David Young

2021-12-28

Identify the factor:
a) ${r}^{2}+7r+10$
b) ${x}^{2}+4x+3$
c) ${y}^{2}+6y+8$

Rita Miller

Step 1
a) We can get a quadratic by multiplying two first-degree polynomials.
Method:
$\left(x+4\right)\left(x-2\right)=x\left(x-2\right)+4\left(x-2\right)$
$={x}^{2}-2x+4x-8$
$={x}^{2}+2x-8$
Step 2
Given:
${r}^{2}+7r+10$
We have to find integers b and d such that
${r}^{2}+7r+10=\left(r+b\right)\left(r+d\right)$
$={r}^{2}+dr+br+bd$
${r}^{2}+7r+10={r}^{2}+\left(b+d\right)r+bd$
Since the constant coefficients on each side of the equation ought to be equal, we must have $bd=10$ (i.e) b and d are factors of 10.
Similarly, the coefficients of r must be the same, so that $b+d=7$
The following table shows the possibilities.
$\begin{array}{|cc|}\hline \text{Factors b, d of 10}& \text{Sum}b+d=7\\ 5×2& 5+2=7\\ \hline\end{array}$
There is no need to list negative factors, such as $\left(-5\right)\left(-2\right)$, since their sum is negative.
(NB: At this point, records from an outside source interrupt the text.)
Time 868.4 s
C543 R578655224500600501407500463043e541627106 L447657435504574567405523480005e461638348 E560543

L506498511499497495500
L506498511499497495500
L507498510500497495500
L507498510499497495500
So the factors are 5 and 2.
To check:
$\left(r+5\right)\left(r+2\right)=r\left(r+2\right)+5\left(r+2\right)$
${r}^{2}+2r+5r+10$
$={r}^{2}+7r+10$

amarantha41

Step 1
Given factor:
${x}^{2}+4x+3$
${x}^{2}+4x+3=\left(x+b\right)\left(x+d\right)$
$={x}^{2}+dx+bx+bd$
${x}^{2}+4x+3={x}^{2}+\left(b+d\right)x+bd$
Following table
$\begin{array}{|cc|}\hline \text{Factors b, d of 3}& \text{Sum}b+d=4\\ 3×1& 3+1=4\\ \hline\end{array}$
To check:
$\left(x+3\right)\left(x+1\right)=x\left(x+1\right)+3\left(x+1\right)$
$={x}^{2}+x+3x+3$
$={x}^{2}+4x+3$

user_27qwe

$\begin{array}{}\\ \text{Step 1}\\ \text{Given:}{y}^{2}+6y+8\\ \text{Find integers b and d such that}\\ {y}^{2}+6y+8=\left(y+b\right)\left(y+d\right)\\ ={y}^{2}+dy+by+bd\\ {y}^{2}+6y+8={y}^{2}+\left(B+d\right)y+bd\\ \text{Step 2}\\ \text{Table:}\\ \begin{array}{|cc|}\hline \text{Factors b, d of 8}& \text{Sum}b+d=6\\ 4×2& 4+2=6\\ 1×8& 1+8=9\\ \hline\end{array}\\ \text{Step 3}\\ \text{To check:}\\ \left(y+4\right)\left(y+2\right)=y\left(y+2\right)+4\left(y+2\right)\\ ={y}^{2}+2y+4y+8\\ ={y}^{2}+6y+8\end{array}$